Critics often discussed how longtime Fallout fans may feel betrayed by Fallout: Brotherhood of Steel. Meston further questioned if casual players who had not played the Fallout series would even be interested in Fallout: Brotherhood of Steel. Meston said, "Fallout: Brotherhood of Steel is a competent and occasionally compelling hack-and-slash, but fans of the PC games will continue to dream of the true [role-playing game] they'll never get, and fans of Dark Alliance would presumably rather play Dark Alliance II". Reed echoed this remark, and stated, "Even if you're blissfully unaware of Fallouts award-winning heritage, there's every reason to suspect that even casual action gamers (which this has presumably been targeted at in a desperate stab at commerciality) will turn their noses up at this lazy and uninspired piece of action [role-playing game] fodder. Paul Byrnes of Electronic Gaming Monthly called the story "an insult to the Fallout series", and noted the new players might misconstrue the series as "derivative and campy".

Aggregate score
| Aggregator | Score |
|---|---|
| Metacritic | 64/100 (PS2) 66/100 (XBOX) |

Review scores
| Publication | Score |
|---|---|
| Edge | 3/10 |
| Electronic Gaming Monthly | 4/10, 4.5/10, 4/10 |
| Eurogamer | 3/10 |
| Game Informer | 8/10 |
| GameSpot | 7.3/10 |
| GameSpy | 3/5 |
| GamesTM | 6/10 |
| IGN | 7.5/10 |

===Retrospective commentary===
Fallout: Brotherhood of Steel is consistently ranked by journalists as one of the worst entries in the series, due to its repetitive gameplay and linear design.
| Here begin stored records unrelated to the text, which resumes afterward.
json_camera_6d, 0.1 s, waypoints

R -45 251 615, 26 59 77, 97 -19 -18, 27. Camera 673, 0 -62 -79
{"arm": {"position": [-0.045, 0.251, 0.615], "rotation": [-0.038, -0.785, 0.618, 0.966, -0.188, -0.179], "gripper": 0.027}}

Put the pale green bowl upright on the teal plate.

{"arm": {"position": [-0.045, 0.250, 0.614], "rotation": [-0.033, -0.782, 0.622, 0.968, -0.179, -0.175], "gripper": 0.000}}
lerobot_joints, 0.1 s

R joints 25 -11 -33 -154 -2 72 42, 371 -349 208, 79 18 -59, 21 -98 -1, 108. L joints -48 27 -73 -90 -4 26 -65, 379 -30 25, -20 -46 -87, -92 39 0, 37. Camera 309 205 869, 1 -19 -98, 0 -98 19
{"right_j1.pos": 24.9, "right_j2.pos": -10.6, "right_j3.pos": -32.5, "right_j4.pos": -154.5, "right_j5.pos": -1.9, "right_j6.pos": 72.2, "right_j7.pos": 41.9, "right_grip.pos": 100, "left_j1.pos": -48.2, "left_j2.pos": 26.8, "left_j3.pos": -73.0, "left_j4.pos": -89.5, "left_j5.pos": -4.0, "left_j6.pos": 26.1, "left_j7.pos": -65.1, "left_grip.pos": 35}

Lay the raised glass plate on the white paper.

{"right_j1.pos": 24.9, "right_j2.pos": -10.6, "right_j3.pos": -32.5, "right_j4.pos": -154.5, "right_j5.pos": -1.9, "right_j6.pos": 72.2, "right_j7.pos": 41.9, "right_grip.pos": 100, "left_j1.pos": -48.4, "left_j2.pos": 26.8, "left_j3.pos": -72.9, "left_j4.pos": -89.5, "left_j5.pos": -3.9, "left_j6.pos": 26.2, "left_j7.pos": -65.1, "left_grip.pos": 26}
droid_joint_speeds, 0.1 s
Fans similarly deride the game, and sometimes refer to it not by the acronym Fallout: BOS, but as Fallout: POS. In a retrospective article, Zoey Handley of Destructoid gave a different opinion, and argued that the game's negative reputation was not the result of poor gameplay, but the mismanagement of the Fallout series by Interplay and its parent company Titus Interactive. Handley wrote, "The developers definitely didn't just phone it in. While Fallout: Brotherhood of Steel isn't a great game, it's not just a quick write-off. You can tell the team behind it at least cared to some extent about the quality of the final product."

The tepid reception toward Fallout: Brotherhood of Steel and its predecessor Fallout Tactics: Brotherhood of Steel, as well as the cancellation of the Van Buren project, led to the stagnation of the Fallout series in the mid-2000s. In October 2004 Bethesda Softworks purchased the rights to develop Fallout 3 from Interplay for $1,175,000 minimum guaranteed advance against royalties. Fallout 3 was released in 2008, and revitalized interest in the series. It was well received by critics, and sold more than 5 million copies in its first year. In a pre-release interview, producer Ashley Cheng noted his disdain for Fallout: Brotherhood of Steel, and stated that Bethesda sought to avoid any resemblance to the game while working on Fallout 3. Executive producer Todd Howard further added, "For our purposes, neither Fallout Tactics nor Fallout: Brotherhood of Steel happened."

==Canceled sequel==
A sequel to Fallout: Brotherhood of Steel, titled Fallout: Brotherhood of Steel 2, was planned. It was scheduled for a 2004 fourth quarter release, and would have been a PlayStation 2 exclusive title. According to a leaked design document, the gameplay of Fallout: Brotherhood of Steel 2 would have been more in line with the first two Fallout games as opposed to Fallout: Brotherhood of Steel. It would have featured a reputation mechanic, which would have allowed players to change how other characters viewed them depending on whether their choices were deemed good or bad, as well as a stealth mechanic. The story was written by series veteran Brian Freyermuth, and would have featured roaming tribes like Caesar's Legion and the Jackals, both of which would eventually appear in the game Fallout: New Vegas. Ian Dransfield of Retro Gamer claims that the development of Fallout: Brotherhood of Steel 2 was close to completion before its cancellation by Interplay.